FIELD OF THE INVENTION

The present invention relates to remarkable improvements in the conventional metal extrusion method and apparatus therefor by eliminating the traditional time-consuming manual operation in removing the billet shell accompanied by the metal extrusion, and by enabling highly efficient continuous operation cycles, savings of material, and a long life of the apparatus. The present invention improves, more particularly, a process of metal extrusion and the apparatus therefor by providing an annular recess or recesses on the disc and a plurality of axially disposed ribs or sharp projections for splitting apart the billet shell produced during the extrusion process, that facilitates natural removal of the split and broken shell, and thereby leads to an efficient sequential operation.

BACKGROUND OF THE INVENTION

In the press extrusion process of metal, the material to be extruded such as billet, is loaded in a container and pushed by a stem provided with a head called a dummy block whose outer diameter is a little smaller than that of the inner diameter of the container in order to leave the surface layer of the billet intentionally in the container because that portion has usually been oxidized under heating or covered with hard scale which contamination may spoil the quality of the extruded product.

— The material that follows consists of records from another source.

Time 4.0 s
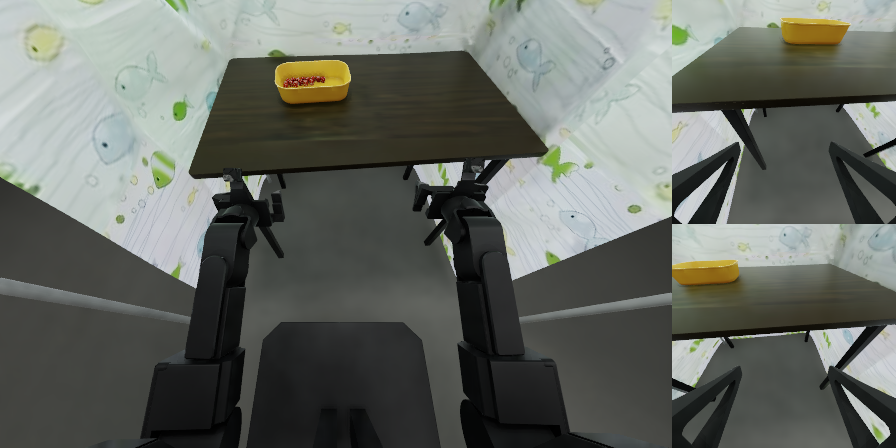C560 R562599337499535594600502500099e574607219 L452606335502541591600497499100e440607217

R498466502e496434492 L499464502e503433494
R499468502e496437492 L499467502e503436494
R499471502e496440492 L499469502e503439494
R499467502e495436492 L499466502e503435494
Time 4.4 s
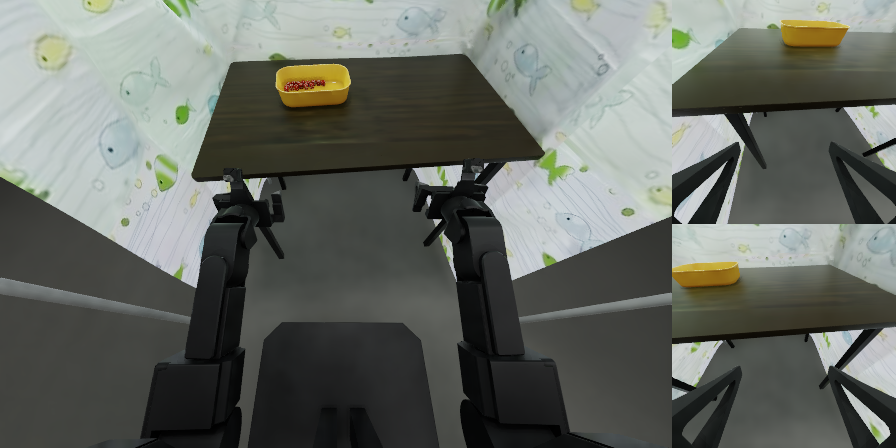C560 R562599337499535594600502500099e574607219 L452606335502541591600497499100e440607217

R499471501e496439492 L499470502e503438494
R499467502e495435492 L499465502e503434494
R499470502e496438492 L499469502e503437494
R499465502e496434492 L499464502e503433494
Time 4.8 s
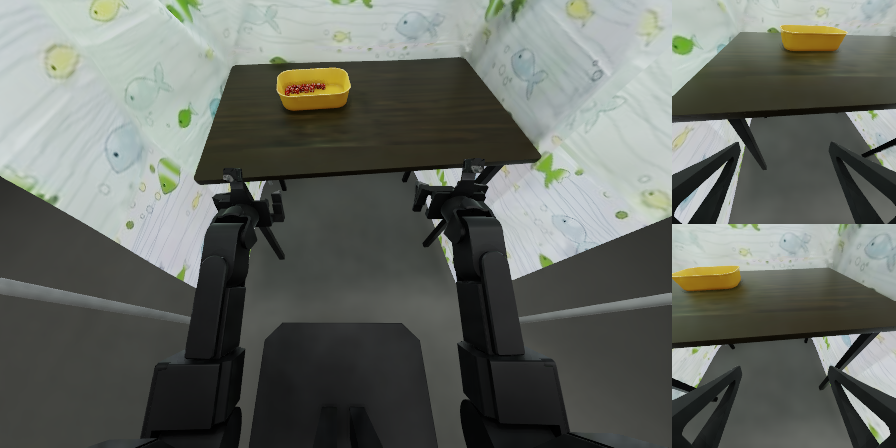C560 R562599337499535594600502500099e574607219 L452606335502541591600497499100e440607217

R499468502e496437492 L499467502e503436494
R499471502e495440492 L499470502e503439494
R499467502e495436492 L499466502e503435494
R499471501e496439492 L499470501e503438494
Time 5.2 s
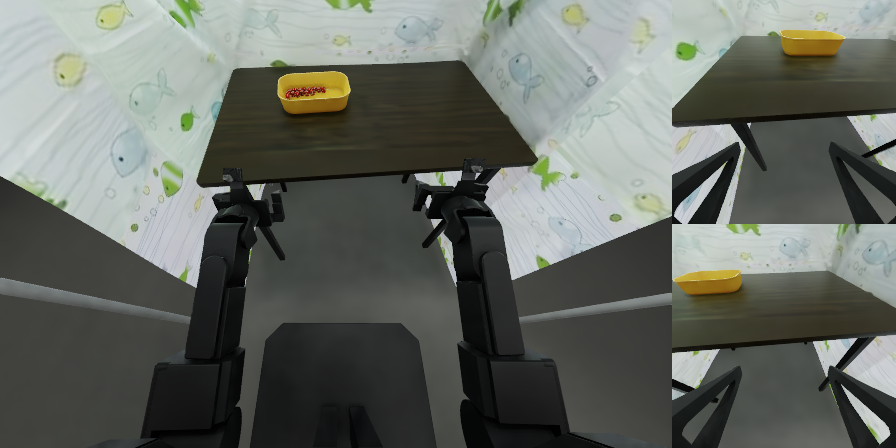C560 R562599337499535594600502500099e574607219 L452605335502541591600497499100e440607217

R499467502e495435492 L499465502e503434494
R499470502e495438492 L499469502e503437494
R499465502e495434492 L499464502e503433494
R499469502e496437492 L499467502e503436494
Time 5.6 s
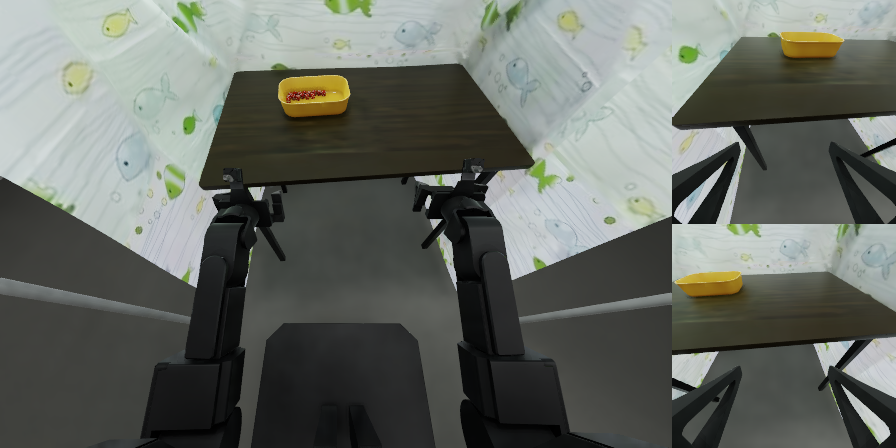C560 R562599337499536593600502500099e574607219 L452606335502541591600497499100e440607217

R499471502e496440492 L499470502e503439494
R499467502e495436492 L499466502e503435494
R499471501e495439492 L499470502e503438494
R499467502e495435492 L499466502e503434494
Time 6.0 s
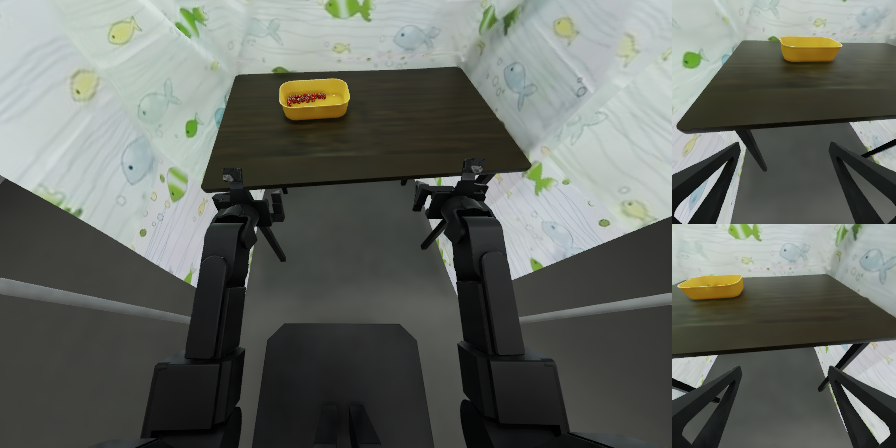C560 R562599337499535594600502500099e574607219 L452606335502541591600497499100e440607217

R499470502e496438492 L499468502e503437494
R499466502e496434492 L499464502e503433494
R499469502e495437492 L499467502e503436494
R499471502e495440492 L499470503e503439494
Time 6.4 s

The remnant shell necessitates cleaning operation per every extrusion stroke, e.g., with a stem fitted with a cleaning block on the front, that hampers the continuity of the extrusion operation cycle and thereby degrades the productivity of the extrusion operation.

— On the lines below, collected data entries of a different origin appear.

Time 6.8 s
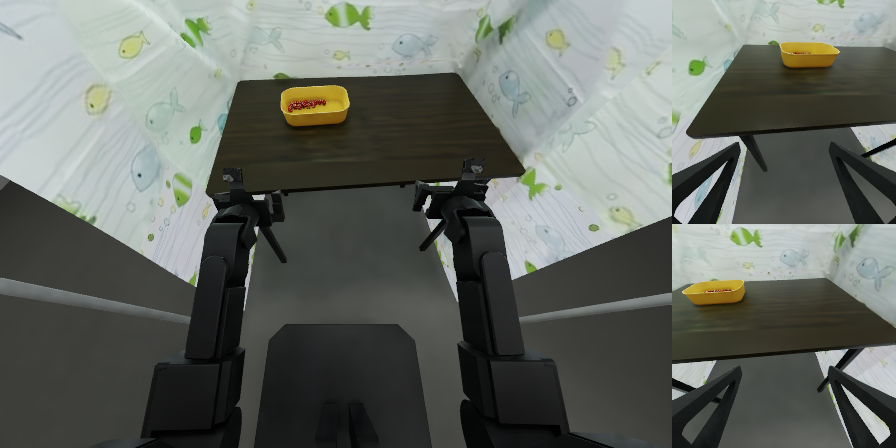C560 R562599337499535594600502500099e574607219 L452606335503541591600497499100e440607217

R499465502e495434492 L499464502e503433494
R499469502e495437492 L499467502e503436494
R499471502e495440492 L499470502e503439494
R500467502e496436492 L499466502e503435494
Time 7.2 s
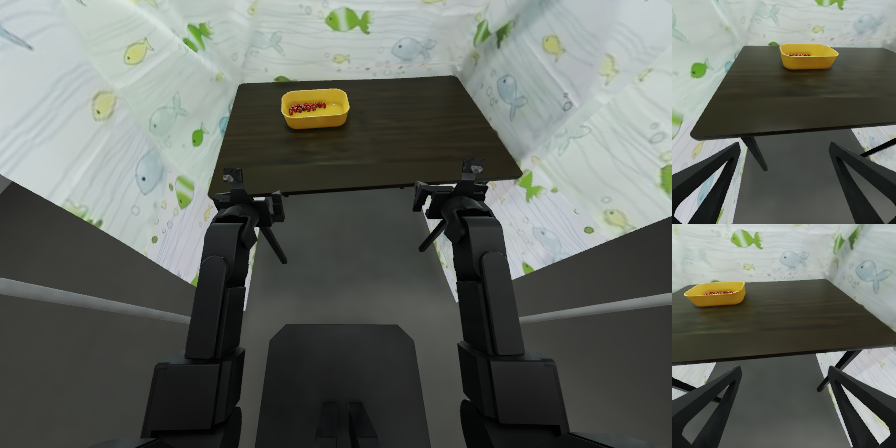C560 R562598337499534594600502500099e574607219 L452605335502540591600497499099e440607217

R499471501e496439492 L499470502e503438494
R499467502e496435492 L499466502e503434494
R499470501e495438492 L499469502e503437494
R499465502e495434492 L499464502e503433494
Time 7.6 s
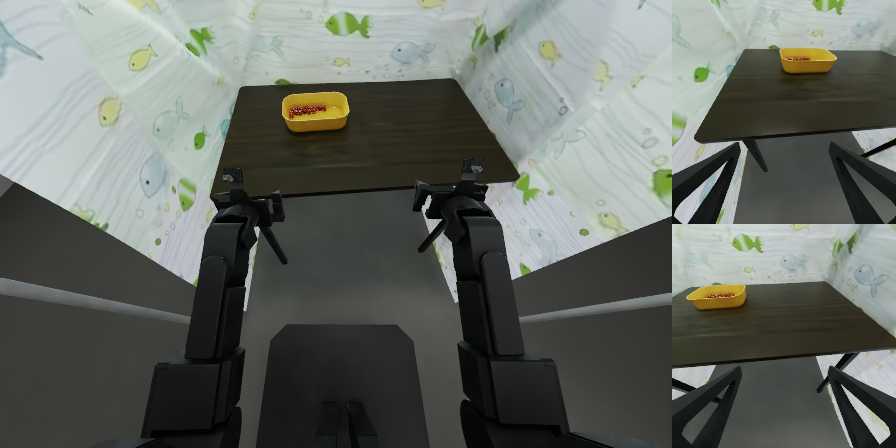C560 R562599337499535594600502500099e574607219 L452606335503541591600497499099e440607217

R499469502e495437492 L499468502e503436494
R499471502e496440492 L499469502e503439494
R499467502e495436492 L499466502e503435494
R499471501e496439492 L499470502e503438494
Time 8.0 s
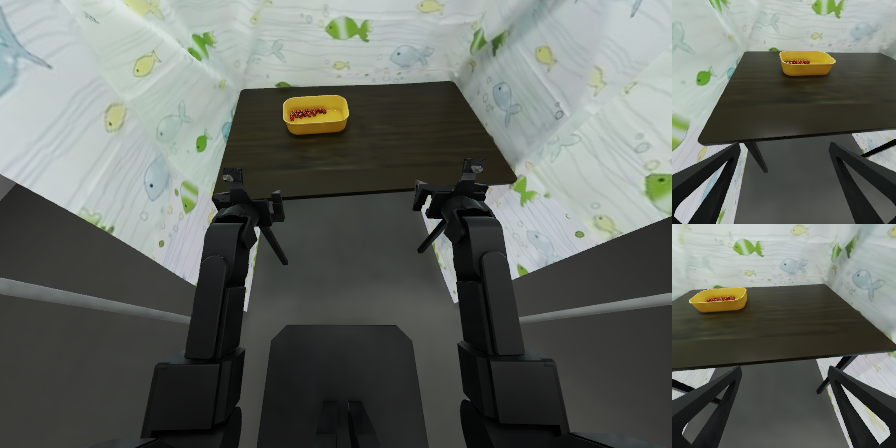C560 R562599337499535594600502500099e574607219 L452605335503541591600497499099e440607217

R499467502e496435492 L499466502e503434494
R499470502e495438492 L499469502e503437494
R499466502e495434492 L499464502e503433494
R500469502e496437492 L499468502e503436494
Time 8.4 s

An improved block or disc to overcome this shortcoming has already been invented, which comprises two disc portions, front and rear, to provide an annular recess portion therebetween for receiving the shell scraped and crushed during the successive extrusion stroke of the stem. However, the annular shell accumulates over the entire periphery of the recess portion of the disc and therefore the material solidified or the "shell" is quite difficult to release per se from the disc.

On the other hand, an attempt of using a sub-container for promoting the continuation of the extrusion process has been made. However, it also needs a removal of the extrusion remnant or butt of the billet by means of a shear or other means at each stroke of extrusion. Highly efficient removing of the remnant crust or shell sticking to the container bore and the disc thus can not be said to have been solved by these devices alone. They are still imperfect in respect to efficient removal of the remnant shell and the high cycle operation of the metal extrusion press, and are far from being continuous operation of the extrusion press.

SUMMARY OF THE INVENTION

The present invention aims at a highly efficient continuous operation cycle of the metal extrusion press by contemplating a new concept of slitting or cutting the shell longitudinally during the extrusion stroke by attaching ahead of the stem a disc having a plurality of ribs or slitting projections and thereby, realizing the aim contemplated.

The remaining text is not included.